P.S. Sì,ero nel mio momento: “ce l’ho con tutti,il mondo fa schifo”.
Non posso sentirmi al sicuro neanche in casa mia,capito? Non posso starmene in pace neanche qui,qui dove sto meglio, dove trovavo il mio unico conforto. Quando ti tolgono anche l’ultimo brandello di vita,allora sì che ti senti persa. Ora dovrò lottare, per trovare un po’ di tregua. Lottare per il mio conforto. Mi sento immersa in un mare di merda, e non ci sono scappatoie. Non c’è modo di scappare,da qui. E nessuno ti sente,per quanto tu urli. Poi arriva il giorno in cui smetti anche di urlare. In cui pensi “ma alla fine,se non ci posso fare niente,perché combattere?” .

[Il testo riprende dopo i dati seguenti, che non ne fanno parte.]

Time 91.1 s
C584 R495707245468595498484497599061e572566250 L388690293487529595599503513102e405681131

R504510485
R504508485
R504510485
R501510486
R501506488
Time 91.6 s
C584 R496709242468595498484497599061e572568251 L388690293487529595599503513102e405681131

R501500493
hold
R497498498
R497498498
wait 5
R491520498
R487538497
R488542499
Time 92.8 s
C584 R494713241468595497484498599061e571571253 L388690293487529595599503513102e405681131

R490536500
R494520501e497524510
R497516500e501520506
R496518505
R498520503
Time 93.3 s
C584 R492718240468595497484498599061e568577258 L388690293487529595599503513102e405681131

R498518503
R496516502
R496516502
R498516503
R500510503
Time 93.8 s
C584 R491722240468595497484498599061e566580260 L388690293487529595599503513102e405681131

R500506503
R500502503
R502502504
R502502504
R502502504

Non sto vivendo la vita che volevo,non sto respirando per il piacere di riempirmi i polmoni,ma per semplice abitudine. Che vita monotona,la mia. Per cosa dovrei lottare? Per i miei amici? (piccola parentesi,quali amici?), per il ragazzo che amo/e che mi ama? (quale ragazzo?AMA?). Per la mia famiglia? (sì,la stessa che mi ha dato tutto illudendomi e poi me l’ha tolto,lasciandomi da sola con la mia testa?).
C’è una persona per cui potrei vivere. Una sola. Me stessa. Ma da sola non ce la posso fare,sono debole e insicura e una frignona che non sa far valere le proprie idee ed opinioni su nulla. A cui manca solo un cazzo di cartello con su scritto “ATTENZIONE: non avvicinarsi. Morde e piange perché non ha una stupidissima vita sociale”. Che poi non so neanche scrivere una frase per un cartello. Farei schifo come agente pubblicitario.

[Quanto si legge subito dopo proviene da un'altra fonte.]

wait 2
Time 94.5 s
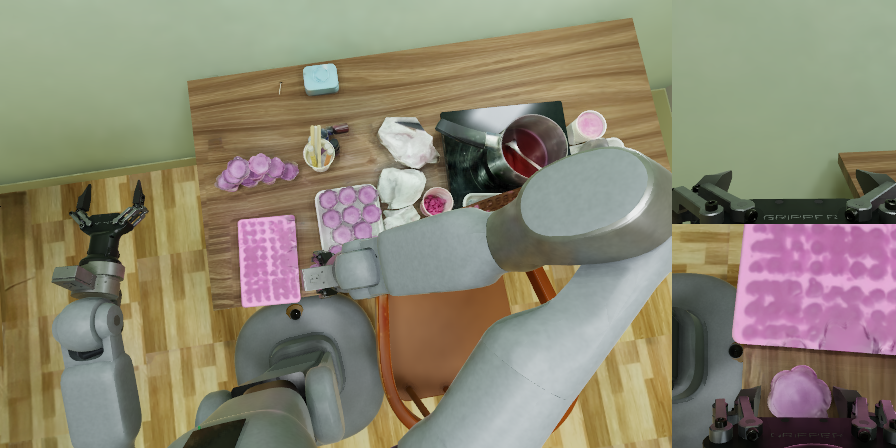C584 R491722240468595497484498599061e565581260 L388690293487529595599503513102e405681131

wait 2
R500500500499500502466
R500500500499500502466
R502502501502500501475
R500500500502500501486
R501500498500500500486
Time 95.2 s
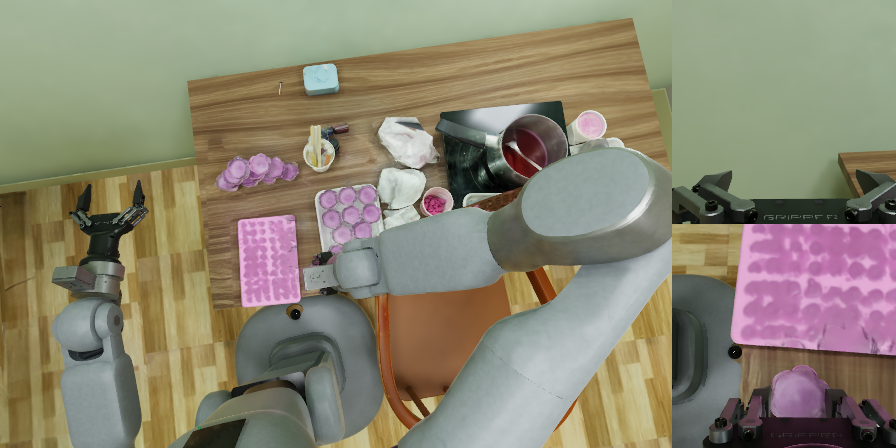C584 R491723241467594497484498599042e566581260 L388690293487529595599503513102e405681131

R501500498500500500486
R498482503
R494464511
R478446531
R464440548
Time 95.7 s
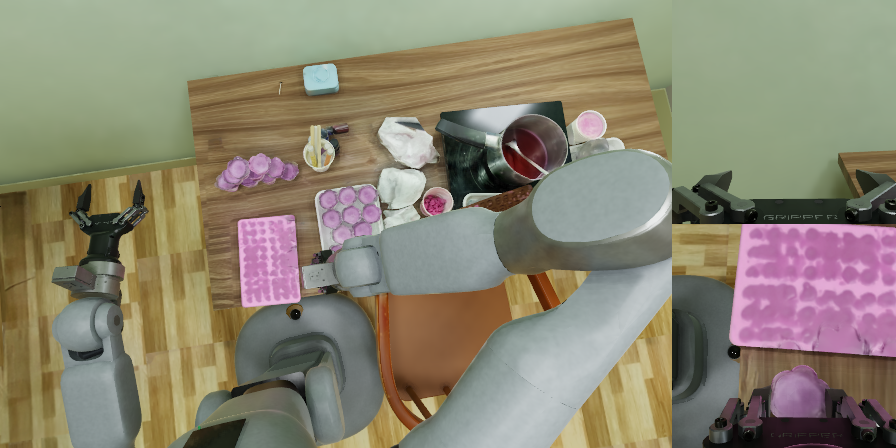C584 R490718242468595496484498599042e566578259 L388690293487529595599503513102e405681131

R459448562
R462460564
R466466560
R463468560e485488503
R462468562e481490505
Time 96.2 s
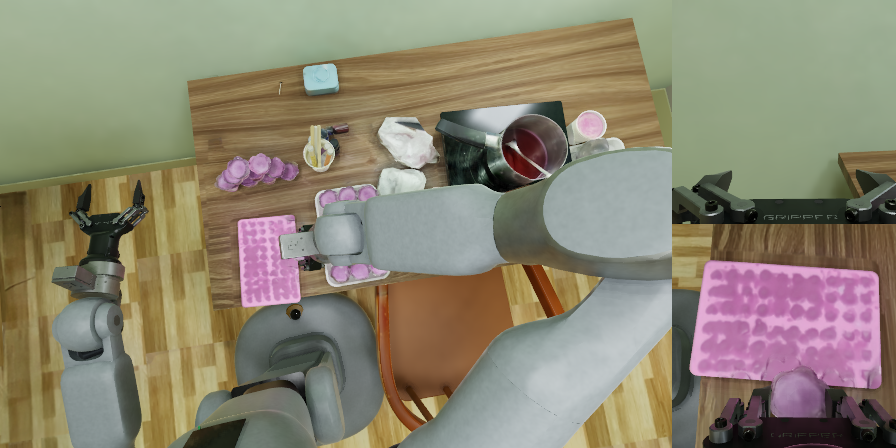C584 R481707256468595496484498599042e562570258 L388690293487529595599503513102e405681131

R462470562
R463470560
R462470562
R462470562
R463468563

Chiudo gli occhi e trattengo il respiro. Prendo lo zaino e ci infilo il diario e la penna. Esco di casa. Il cielo è limpido. Le stelle sono meravigliose. Corro veloce alla stazione e prendo il pullman per un pelo.
Sopra il letto ho lasciato solo un fogliettino. Non riuscivo a pensare a nulla. Cosa potevo scrivere? Sono riuscita a scarabocchiare solo un “Non siate troppo arrabbiati con me,per favore”. Nessun “vi voglio bene” o “mi mancherete”. Non sono una bugiarda,io.